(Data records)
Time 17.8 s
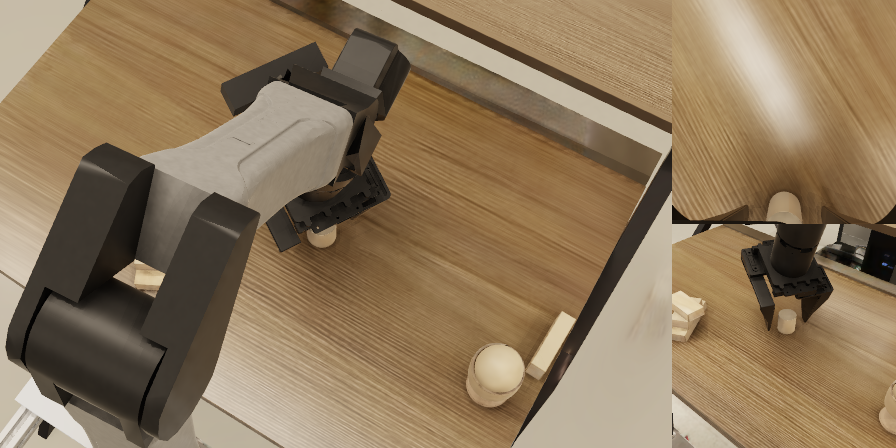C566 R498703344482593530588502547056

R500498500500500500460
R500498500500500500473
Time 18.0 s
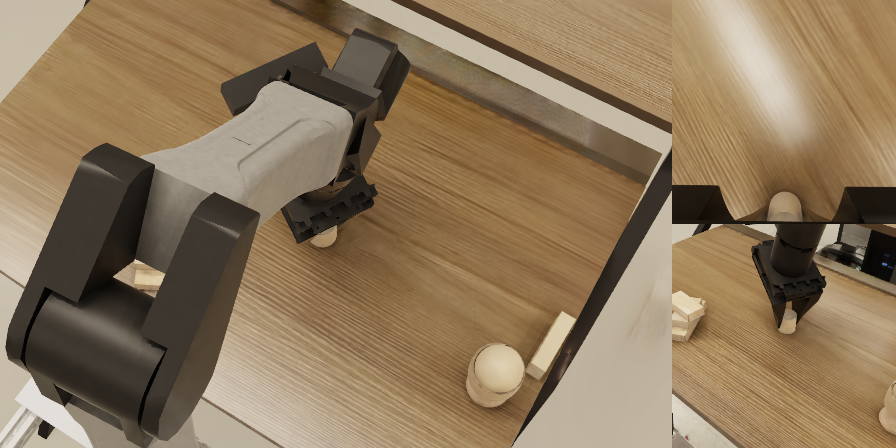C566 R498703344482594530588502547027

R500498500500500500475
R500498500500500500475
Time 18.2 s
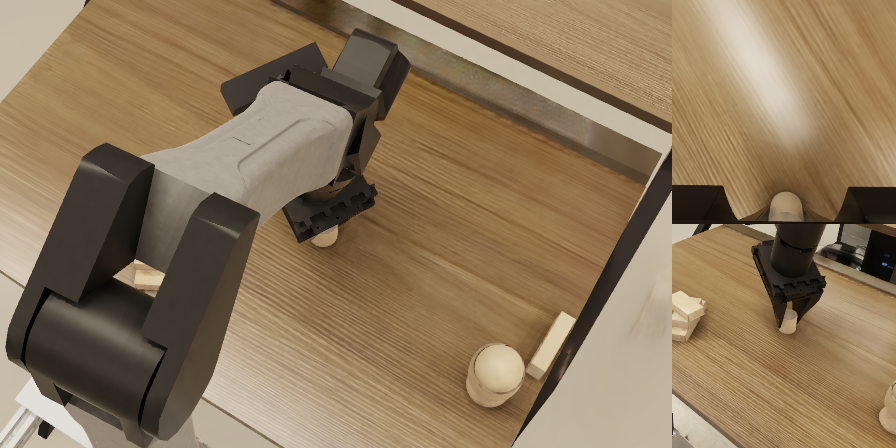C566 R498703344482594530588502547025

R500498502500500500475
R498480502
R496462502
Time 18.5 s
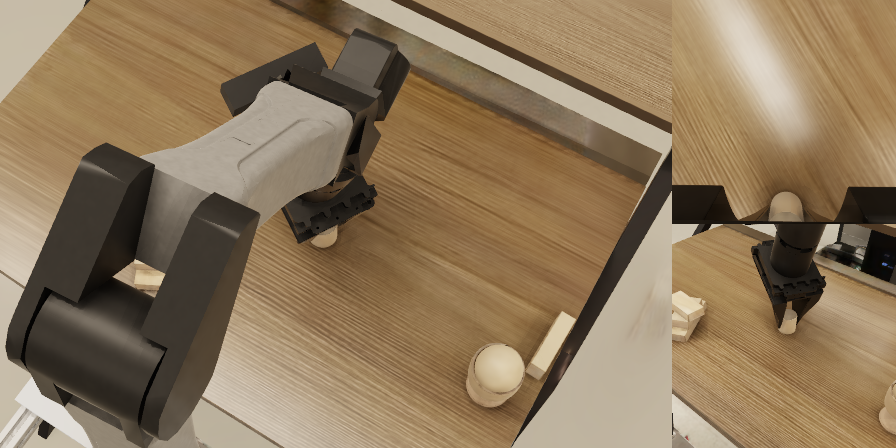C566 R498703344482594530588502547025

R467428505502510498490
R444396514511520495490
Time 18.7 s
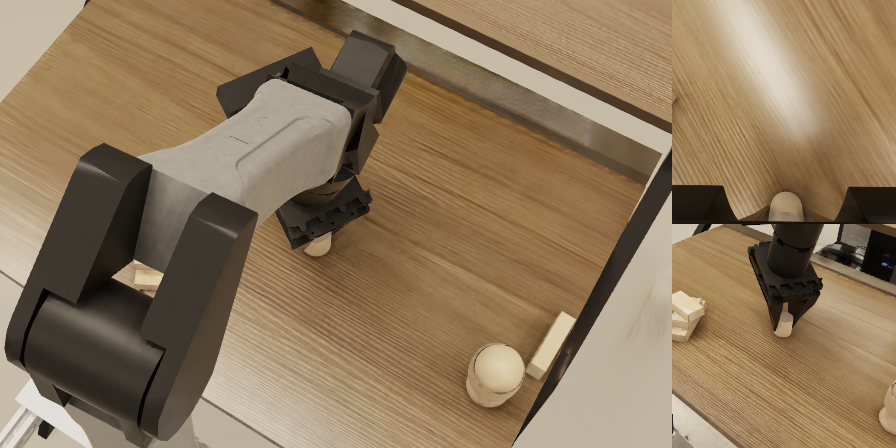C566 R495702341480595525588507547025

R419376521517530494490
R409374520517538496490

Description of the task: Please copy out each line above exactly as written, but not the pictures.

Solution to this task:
Time 17.8 s
C566 R498703344482593530588502547056

R500498500500500500460
R500498500500500500473
Time 18.0 s
C566 R498703344482594530588502547027

R500498500500500500475
R500498500500500500475
Time 18.2 s
C566 R498703344482594530588502547025

R500498502500500500475
R498480502
R496462502
Time 18.5 s
C566 R498703344482594530588502547025

R467428505502510498490
R444396514511520495490
Time 18.7 s
C566 R495702341480595525588507547025

R419376521517530494490
R409374520517538496490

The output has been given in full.